Notably, in a parallel microdystrophin study sponsored by Genethon, investigators observed up to 85% of dystrophin positive myofibres by immunofluorescence 8-weeks post injection.[68] However, the gene replacement approach is likely to result in diminished pseudodystrophin production with time due to vector genome loss, epigenetic silencing of the transgene, and the dilution effect of non-transduced nuclei as a consequence of muscle growth and repair. Notably, repeat administration with AAV is currently challenging as the patient is effectively immunised to the treatment after the first dose.[67] Moreover, AAV poses a substantial safety risk with some clinical trials previously reporting fatal immune adverse effects using high doses of the viral vectors (including with the Pfizer microdystrophin).[69] As such, the search for efficacious and safe DMD therapeutics is far from over, with ASOs, gene therapy, utrophin (a natural dystrophin paralogue) upregulation,[70], and CRISPR-Cas9[71–73] all showing promise.[12] While most of these strategies mimic dystrophin protein (gene replacement) and target the dystrophin mRNA (ASOs) or gene (CRISPR-Cas9), numerous aspects of dystrophin biology remain underexplored and poorly understood. For example, relatively little is known about the specific mechanisms governing correct dystrophin localisation to the sarcolemma. For example, our group has shown that the pattern of dystrophin coverage across the sarcolemma is an important consideration for effective restoration of muscle integrity,[74] and that various therapeutic interventions restore dystrophin with distinct distribution patterns.[74] Specifically, ASO-mediated exon skipping induced a uniform pattern of dystrophin distribution, whereas CRISPR-Cas9-mediated exon deletion resulted in a patchy pattern of dystrophin at the sarcolemma.[58,72,75] As such, ASO therapy may present an advantage over other modalities in some cases, in terms of the uniformity of sarcolemmal dystrophin coverage post treatment.

Conclusions

In conclusion, while great progress has been made in the field of ASO-mediated exon skipping therapies for DMD, there is still a need for better drug delivery and improved efficacy. These challenges may be addressed through the use of novel ASO chemical modifications and bioconjugation.

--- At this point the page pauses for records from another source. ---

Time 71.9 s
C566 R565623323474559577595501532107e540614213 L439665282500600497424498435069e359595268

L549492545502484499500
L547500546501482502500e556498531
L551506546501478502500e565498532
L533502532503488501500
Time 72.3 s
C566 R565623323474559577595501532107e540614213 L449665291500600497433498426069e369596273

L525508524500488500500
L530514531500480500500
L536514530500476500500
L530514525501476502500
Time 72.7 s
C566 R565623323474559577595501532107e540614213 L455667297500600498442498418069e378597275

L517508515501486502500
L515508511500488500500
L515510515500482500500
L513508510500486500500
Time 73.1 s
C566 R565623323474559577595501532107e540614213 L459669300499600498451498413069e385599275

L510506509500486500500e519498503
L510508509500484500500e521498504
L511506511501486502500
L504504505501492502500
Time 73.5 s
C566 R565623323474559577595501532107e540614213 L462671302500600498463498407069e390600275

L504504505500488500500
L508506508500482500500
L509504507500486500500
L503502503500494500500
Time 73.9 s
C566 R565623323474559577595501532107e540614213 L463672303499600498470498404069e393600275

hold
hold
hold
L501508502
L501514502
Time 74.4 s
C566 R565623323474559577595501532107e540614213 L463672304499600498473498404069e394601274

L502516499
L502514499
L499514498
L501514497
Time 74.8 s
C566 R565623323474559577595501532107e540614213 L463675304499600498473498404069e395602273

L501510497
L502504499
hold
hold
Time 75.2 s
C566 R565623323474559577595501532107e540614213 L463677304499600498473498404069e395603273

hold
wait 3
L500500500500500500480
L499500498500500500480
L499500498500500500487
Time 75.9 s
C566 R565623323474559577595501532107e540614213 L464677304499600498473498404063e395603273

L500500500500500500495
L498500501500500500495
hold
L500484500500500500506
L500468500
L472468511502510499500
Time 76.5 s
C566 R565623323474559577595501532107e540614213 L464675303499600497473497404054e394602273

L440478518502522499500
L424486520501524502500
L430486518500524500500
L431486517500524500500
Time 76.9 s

In this special festschrift issue, we recognise the career achievements of Professor Jenny Morgan. While Prof Morgan’s contributions to the field of satellite cell biology and myoblast transfer are widely recognised as world leading,[76–80] she has also made key contributions to the field of ASO-mediated exon skipping. Prof Morgan was a founding member of the MDEX consortium, which was instrumental in the development of eteplirsen, and was a major contributor and co-author on the first studies to demonstrate dystrophin exon skipping in human DMD patient muscle. [30,31] In addition, she has made numerous important contributions to this field, including development of a standardised method to assess exon-skipping in eteplirsen-treated patients and, more recently, in relation to the clinical evaluation of the exon 53 skipping compound golodirsen.[81,82] An immortalised myoblast cell line derived from the mdx mouse (H2K-mdx) developed by Prof Morgan has become a widely-used cell model for screening exon skipping compounds that is still in use today.[83] Collectively, these contributions have been critical for the clinical realisation of exon skipping as a highly novel DMD therapeutic modality, and form the foundations on which future developments are built.